Türkiye raportörü Amor’dan Ankara’ya mesaj: AB üyeliğinin yolu Silivri’den geçiyor

Avrupa Parlamentosu’nun Türkiye Raportörü Nacho Sanchez Amor, dün Avrupa Birliği (AB) Türkiye Delegasyonu’nun düzenlediği basın gezisi kapsamında evvelki gün Türkiye’den gazetecilerle Brüksel’de bir ortaya geldi. TürkiyeAB alakalarına yönelik soruları yanıtlayan Amor, CHP’nin cumhurbaşkanı adayı ve seçilmiş İBB Başkanı Ekrem İmamoğlu’nun tutuklanması ve ülkedeki demokratik gerilimeye ait kritik açıklamalarda bulundu.

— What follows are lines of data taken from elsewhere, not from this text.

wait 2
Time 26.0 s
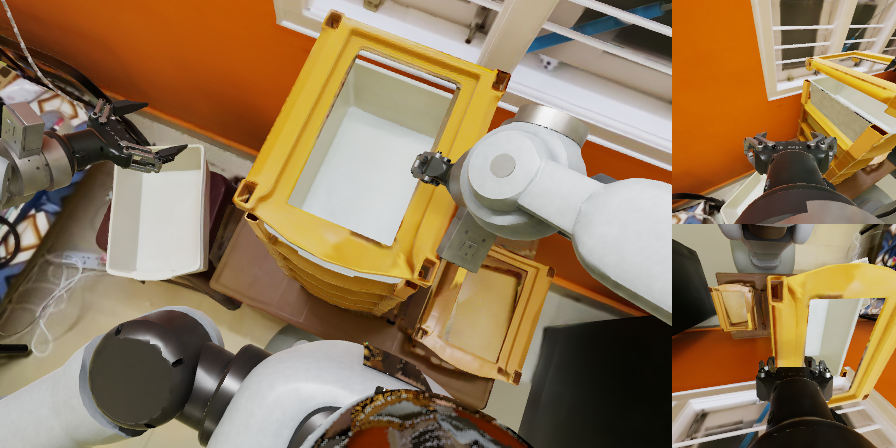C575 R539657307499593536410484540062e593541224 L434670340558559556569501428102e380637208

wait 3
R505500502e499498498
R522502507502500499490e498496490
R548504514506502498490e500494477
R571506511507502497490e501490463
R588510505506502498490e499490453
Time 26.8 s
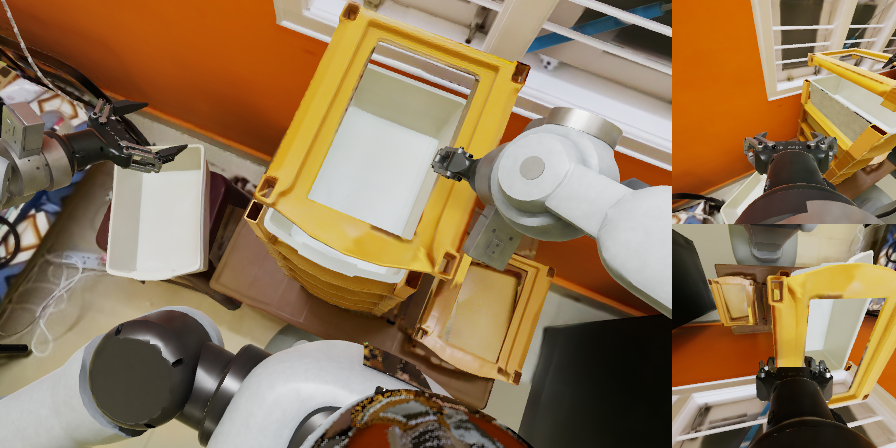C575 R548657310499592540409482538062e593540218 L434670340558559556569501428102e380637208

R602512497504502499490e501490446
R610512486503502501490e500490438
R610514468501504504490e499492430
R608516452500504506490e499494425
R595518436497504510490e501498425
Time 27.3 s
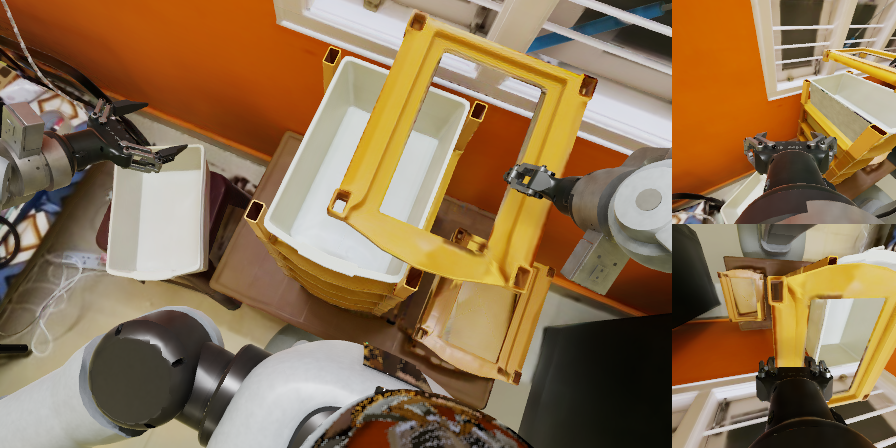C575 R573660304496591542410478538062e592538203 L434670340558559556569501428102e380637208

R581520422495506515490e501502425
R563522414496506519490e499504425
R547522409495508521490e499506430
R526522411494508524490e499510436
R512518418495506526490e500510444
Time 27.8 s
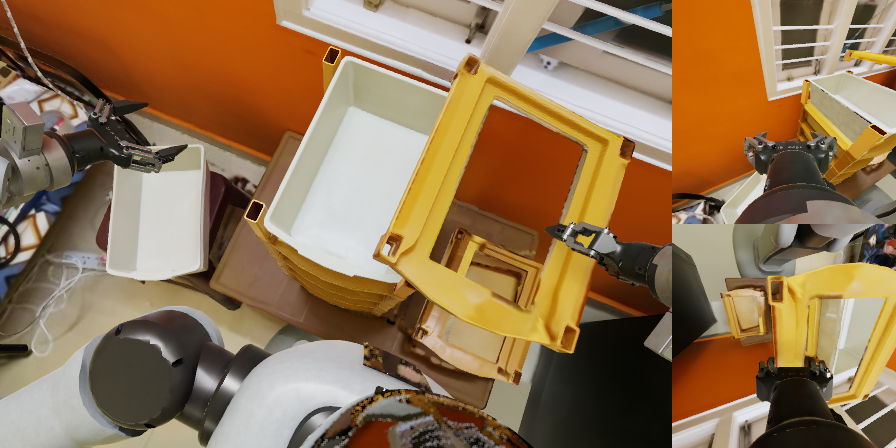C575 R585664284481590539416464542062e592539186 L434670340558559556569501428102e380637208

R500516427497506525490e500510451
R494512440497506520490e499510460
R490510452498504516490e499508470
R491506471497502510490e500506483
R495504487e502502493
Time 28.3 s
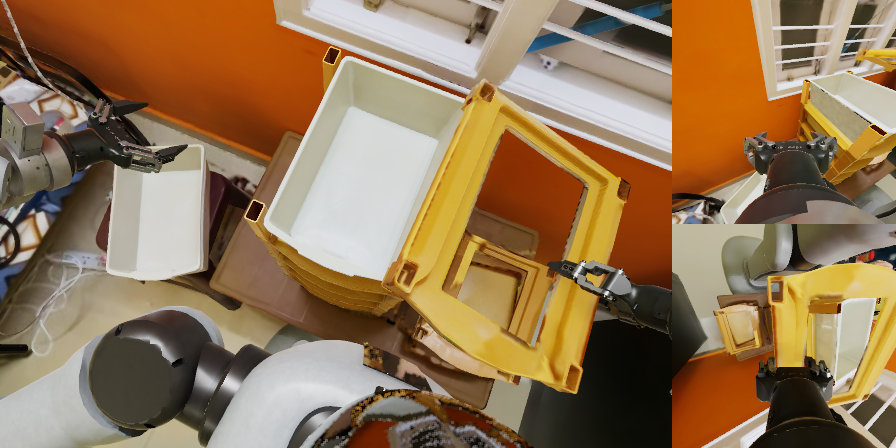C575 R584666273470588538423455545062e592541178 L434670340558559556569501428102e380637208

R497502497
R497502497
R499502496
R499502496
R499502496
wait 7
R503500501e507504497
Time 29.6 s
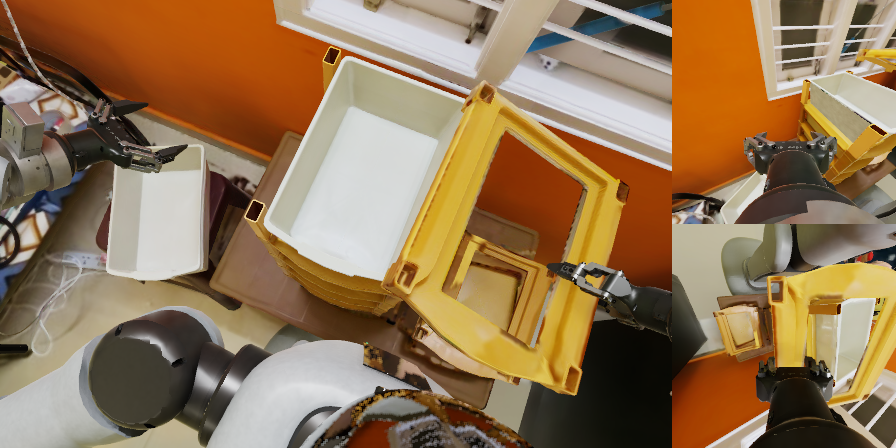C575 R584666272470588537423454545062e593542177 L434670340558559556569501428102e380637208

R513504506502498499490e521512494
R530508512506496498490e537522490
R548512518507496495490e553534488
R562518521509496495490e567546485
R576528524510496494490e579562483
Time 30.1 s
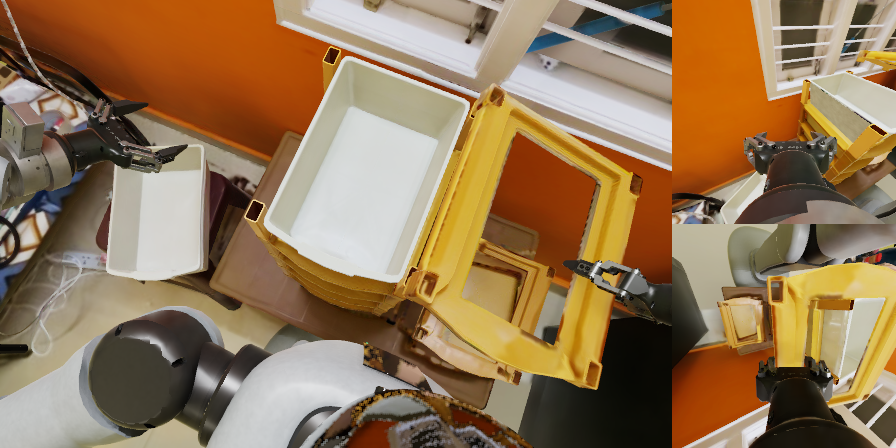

AB Kurulu ve AB Konseyi’nin İmamoğlu’nun tutuklanmasına verdiği yansıyı “utanç verici derecede zayıf bulduğunu” lisana getiren Amor, Türkiye’nin üyelik sürecinin Ankara’nın askeri yetenekleri ile ilgili olmadığının altını çizdi. AB’nin “jeopolitik tercihler” nedeniyle Türkiye’de olup bitenlere kayıtsız kalabildiği tabir eden Amor, “AB üyeliğine giden yol Silivri’den geçiyor, Bayraktar’dan değil. İmamoğlu davası, rejimin büsbütün otoriterleşmesi yolunda atılan bir diğer adım” dedi.
İmamoğlu’na yönelik suçlamalara değinen Amor, “İstanbul cumhuriyet başsavcısı büsbütün siyasi bir ajanda yürütüyor. Koltuğa oturduğu birinci günden bu yana İmamoğlu, ‘muhalefetten kurtulmaya’ yönelik siyasi atılımın bir kurbanı oldu. (Cumhurbaşkanı Tayyip) Erdoğan’ın anayasa ıslahatı ve aday olmak için buna gereksinimi var. Ve artık av CHP, yani aday olarak İmamoğlu oldu. Kurultay, belediye liderleri ve aklınıza gelebilecek her türlü atak kullanılacak. Zira rejimin tek amacı önümüzdeki seçimlerde Cumhurbaşkanı Erdoğan’ın aday olması” diye konuştu.
KARADAĞ ÖRNEĞİ
“Türkiye’nin askeri gücü nedeniyle AB’ye girebileceğine” yönelik kamuoyundaki kimi yorumlara işaret eden Amor, “Bunlar Saray’ın propagandası” sözlerini kullandı. Karadağ’ın güvenlik açısından bilhassa değerli bir ülke olmadığını belirten Amor, AB üyeliğinin demokrasi ile alakalı olduğunu ve bu yüzden de “bu ülkenin Türkiye’den evvel birliğe üye olabileceğini” kaydetti.
‘YENİ SÜREÇ NEDEN ŞİMDİ’
Terör örgütü PKK’nin silah bıraktığı istikametindeki açıklamalara ait Amor, “Bu süreç, güzel bir haber ve her aktörü takdir etmeliyiz” dedi. Lakin sürecin zamanlamasına dikkat çeken Amor, “Neden artık? Neden tam da hükümetin mecliste anayasa değişikliği için oy dayanağına muhtaçlığı varken? Kilit soru şu: Kürt hareketleri, demokratikleşmeye dayanmayan rastgele bir sürece güveniyor mu” kelamlarıyla kuşkularını lisana getirdi.